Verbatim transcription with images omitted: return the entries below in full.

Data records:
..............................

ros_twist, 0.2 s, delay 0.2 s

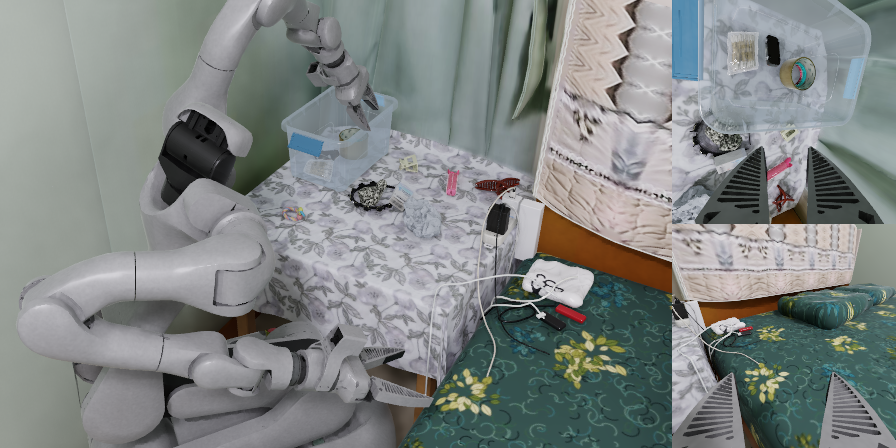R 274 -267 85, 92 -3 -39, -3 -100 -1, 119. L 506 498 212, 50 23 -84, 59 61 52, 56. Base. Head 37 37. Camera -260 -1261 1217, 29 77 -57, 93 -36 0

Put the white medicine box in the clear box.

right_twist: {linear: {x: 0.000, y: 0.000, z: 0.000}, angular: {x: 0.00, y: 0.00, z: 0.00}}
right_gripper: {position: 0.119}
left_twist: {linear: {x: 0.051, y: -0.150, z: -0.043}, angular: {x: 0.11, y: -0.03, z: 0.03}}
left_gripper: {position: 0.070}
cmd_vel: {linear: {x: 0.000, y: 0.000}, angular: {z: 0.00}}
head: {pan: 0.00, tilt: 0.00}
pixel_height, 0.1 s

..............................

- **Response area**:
ros_twist, 0.2 s, delay 0.2 s

R 274 -267 85, 92 -3 -39, -3 -100 -1, 119. L 506 498 212, 50 23 -84, 59 61 52, 56. Base. Head 37 37. Camera -260 -1261 1217, 29 77 -57, 93 -36 0

Put the white medicine box in the clear box.

right_twist: {linear: {x: 0.000, y: 0.000, z: 0.000}, angular: {x: 0.00, y: 0.00, z: 0.00}}
right_gripper: {position: 0.119}
left_twist: {linear: {x: 0.051, y: -0.150, z: -0.043}, angular: {x: 0.11, y: -0.03, z: 0.03}}
left_gripper: {position: 0.070}
cmd_vel: {linear: {x: 0.000, y: 0.000}, angular: {z: 0.00}}
head: {pan: 0.00, tilt: 0.00}
pixel_height, 0.1 s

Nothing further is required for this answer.